Biology Direct (Sep 2010)

Relating underrepresented genomic DNA patterns and tiRNAs: the rule behind the observation and beyond

  • Varnai Peter,
  • Turu Gabor,
  • Cserzo Miklos,
  • Hunyady Laszlo

DOI
https://doi.org/10.1186/1745-6150-5-56
Journal volume & issue
Vol. 5, no. 1
p. 56

Abstract

Read online

Abstract Background One of the central problems of post-genomic biology is the understanding of regulatory network of genes. Traditionally the problem is approached from the protein-DNA interaction perspective. In recent years various types of noncoding RNAs appeared on the scene as new potent players of the game. The exact role of these molecules in gene expression control is mostly unknown at present, while their importance is generally recognized. Results The Human and Mouse genomes have been screened with a statistical model for sequence patterns underrepresented in these genomes, and a subset of motifs, named spanions, has been identified. The common portion of the motif lists of the two species is 75% indicating evolutionary conservation of this feature. These motifs are arranged in clusters at close proximity of distinct genetic landmarks: 5' ends of genes, exon side of the exon/intron junctions and 5' ends of 3' UTRs. The length of the clusters is typically in the 20 to 25 bases range. The findings are in agreement with the known C/G bias of promoter regions while access much more sequential information than the simple composition based model. In the Human genome the recently reported transcription initiation RNAs (tiRNAs) are typically transcribed from these spanion clusters according to the presented results.
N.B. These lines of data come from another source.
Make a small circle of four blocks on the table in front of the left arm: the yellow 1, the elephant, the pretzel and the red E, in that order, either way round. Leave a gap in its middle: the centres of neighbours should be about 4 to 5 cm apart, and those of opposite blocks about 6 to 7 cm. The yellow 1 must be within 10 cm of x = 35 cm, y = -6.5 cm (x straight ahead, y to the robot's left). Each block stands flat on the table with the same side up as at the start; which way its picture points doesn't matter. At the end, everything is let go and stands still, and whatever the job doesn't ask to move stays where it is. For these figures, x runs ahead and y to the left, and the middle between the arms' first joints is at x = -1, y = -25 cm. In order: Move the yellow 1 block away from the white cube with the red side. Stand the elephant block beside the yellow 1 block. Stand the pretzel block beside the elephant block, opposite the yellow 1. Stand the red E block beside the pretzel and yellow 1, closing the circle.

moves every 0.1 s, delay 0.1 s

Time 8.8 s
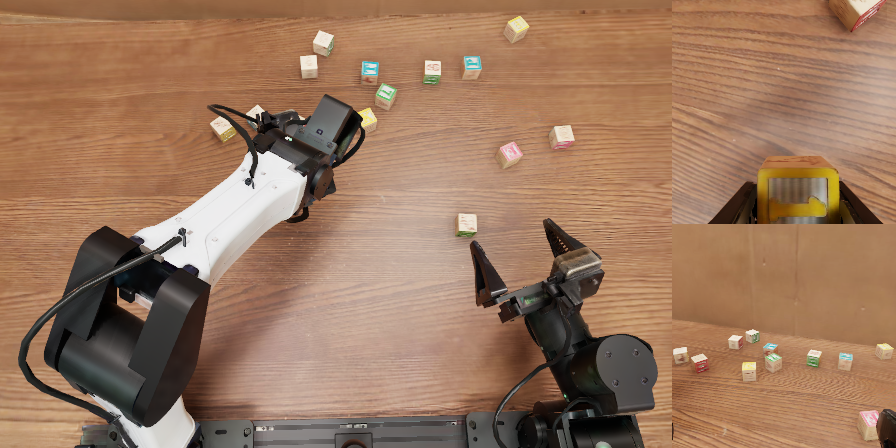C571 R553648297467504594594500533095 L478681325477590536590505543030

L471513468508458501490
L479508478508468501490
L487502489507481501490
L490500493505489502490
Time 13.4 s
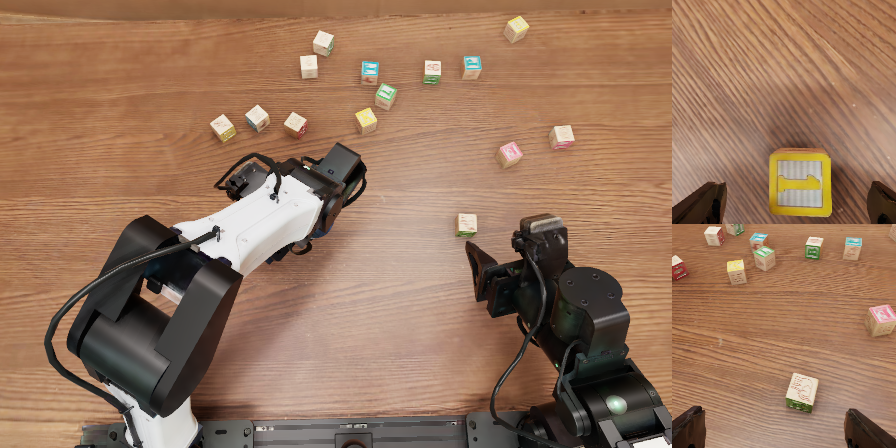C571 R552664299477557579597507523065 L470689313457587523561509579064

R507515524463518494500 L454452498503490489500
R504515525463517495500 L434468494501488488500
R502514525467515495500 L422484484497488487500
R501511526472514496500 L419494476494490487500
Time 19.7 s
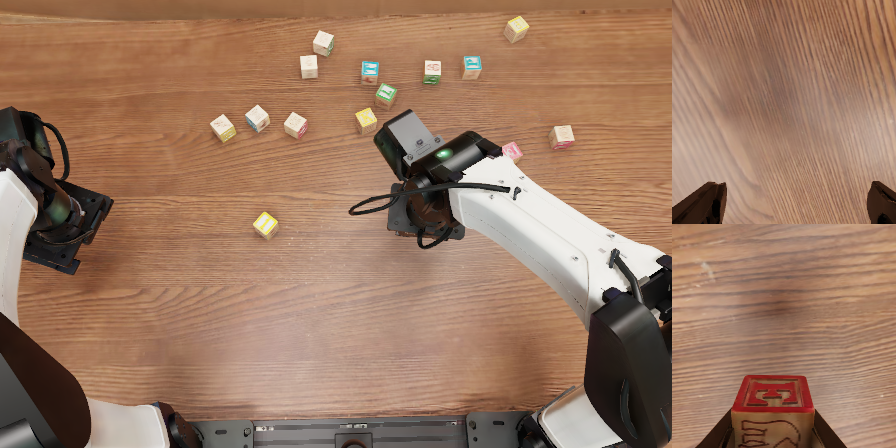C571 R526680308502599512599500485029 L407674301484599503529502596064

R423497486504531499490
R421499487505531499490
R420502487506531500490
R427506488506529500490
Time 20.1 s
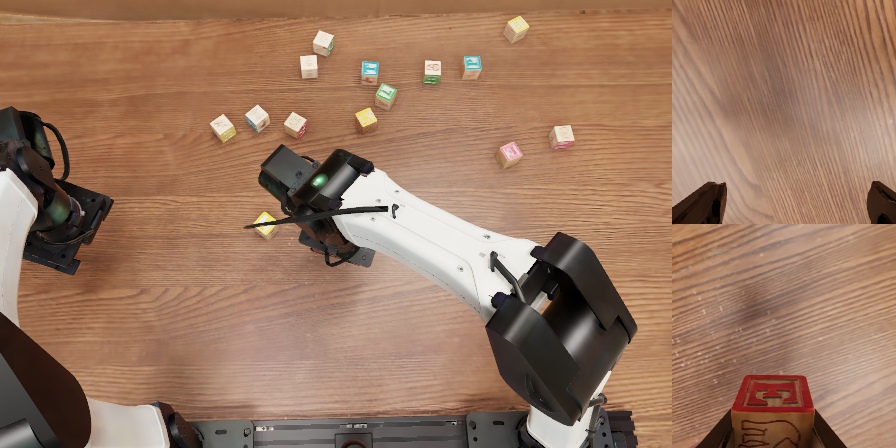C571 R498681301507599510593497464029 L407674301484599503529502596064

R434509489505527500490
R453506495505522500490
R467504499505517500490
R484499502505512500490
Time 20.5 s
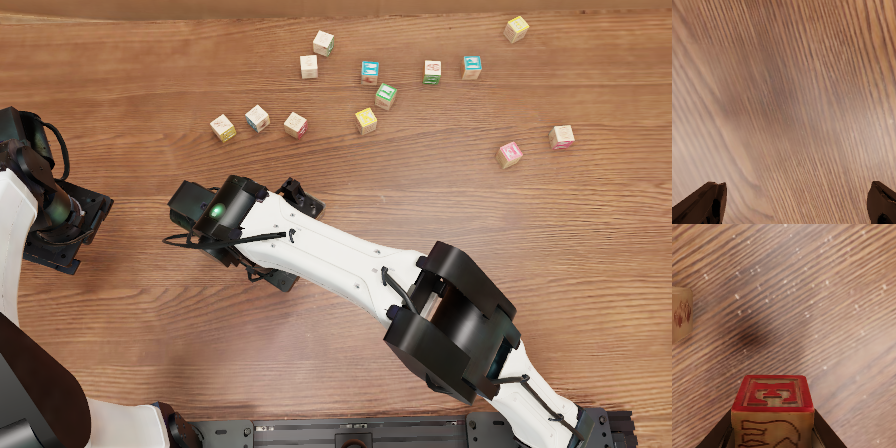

The spanion clusters account for 70% of the published tiRNAs. Apparently, the model access the common statistical feature of this new and mostly uncharacterized non-coding RNA class and, in this way, supports the experimental observations with theoretical background. Conclusions The presented results seem to support the emerging model of the RNA-driven eukaryotic gene expression control. Beyond that, the model detects spanion clusters at genetic positions where no tiRNA counterpart was considered and reported. The GO-term analysis of genes with high concentration of spanion clusters in their promoter proximal region indicates involvement in gene regulatory processes. The results of the analysis suggest that the gene regulatory potential of the small non-coding RNAs is grossly underestimated at present. Reviewers This article was reviewed by Frank Eisenhaber, Sandor Pongor and Rotem Sorek (nominated by Doron Lancet).